The implementation of golf's new handicap system is just a couple of months away. The USGA and R&A have worked to marry the six different handicap systems new system currently in place around the world into one global system.
For most of us using the USGA Handicap System, we will see little change. The current system computes your 10 best scores from your 20 most recent rounds. With the new system, you will count only your best eight rounds.
Best of all, the 96% multiplier that the old system used will no longer exist, making calculating your index a lot easier. Even for those not so quick with numbers.
Gone will be the USGA Course Rating, replaced with the Course Rating System. Replacing the USGA system required raters to go out into the world and assess over 3,000 courses around the world. Tough work I am sure.

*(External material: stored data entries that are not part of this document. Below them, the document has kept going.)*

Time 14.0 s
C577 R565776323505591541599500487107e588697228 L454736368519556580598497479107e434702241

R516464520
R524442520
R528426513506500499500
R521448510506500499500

If you don't have an official handicap, it's even easier now to get one. You will only have to play tree rounds or six nine-hole rounds to obtain a Handicap Index. In the old system, you had to post five 180hole rounds.
Many golfers feel that they aren't good enough to bother with a handicap. In the new system, the maximum index for men and women is now 54.0. Previously, the men topped out at 36.4 and the women at 40.4. This allows golfers who do not play as well, or may be just learning the game to still compete with our giving up as many strokes. The system makes the game more fair for all across the board.
The creation of a global handicap system was not cheap. There was a lot of man-hours and technology involved. However, the annual fee for the golfer to keep his or her handicap is usually $20-30. There are even some apps available that will do the computing for even less, but your handicap will not be official should you plan to play in a sanctioned USGA event.
The old system revised your index twice each month. The new system updates every day. This way your good or bad round yesterday or today will affect your handicap tomorrow. This allows your latest scores to have more relevance.
With the new system, playing conditions will become a factor. The new Playing Conditions Calculation will use scores posted at the same course on the same day to help determine if the course was playing more difficult or easier than normal due to conditions or setup.
Handicap differentials from all players will be pieced together to create this calculation and your handicap could be impacted by what it determines the conditions to be for that day.
The system knows what score to expect on average from every golfer, and when it sees too many golfers scoring higher or lower than it expects, it will adjust the handicap scores accordingly. The USGA says this adjustment will not happen very often. Nice to know that when the super has a bad night out with the boys and decides to put the holes in the toughest spots the next morning, we may see some relief.
Equitable Stroke Control is also changing. ESC, for those unfamiliar with the term, is the maximum number of strokes one can take on each hole for handicap purposes. The new guideline is a net double bogey.
If a golfer with a 12 handicap is playing the 10th most difficult hole, the worst score that golfer can post would be a double bogey, plus one. The same golfer playing the 15th most difficult hole would post, at worst, a double bogey, as he or she doesn't get a stroke on that hole.
If your game takes a turn for the worse, there is a new “cap” in place. If you post six scores well-above your normal rounds, you will fall into a “soft cap”. If your handicap gets worse by three points in a 12-month span, any further additions will be calculated at 50%. This will keep you from having rounds where you were perhaps sick, injured, or had the shanks, from destroying your handicap.
The new World Handicap System begins the first full week of 2020.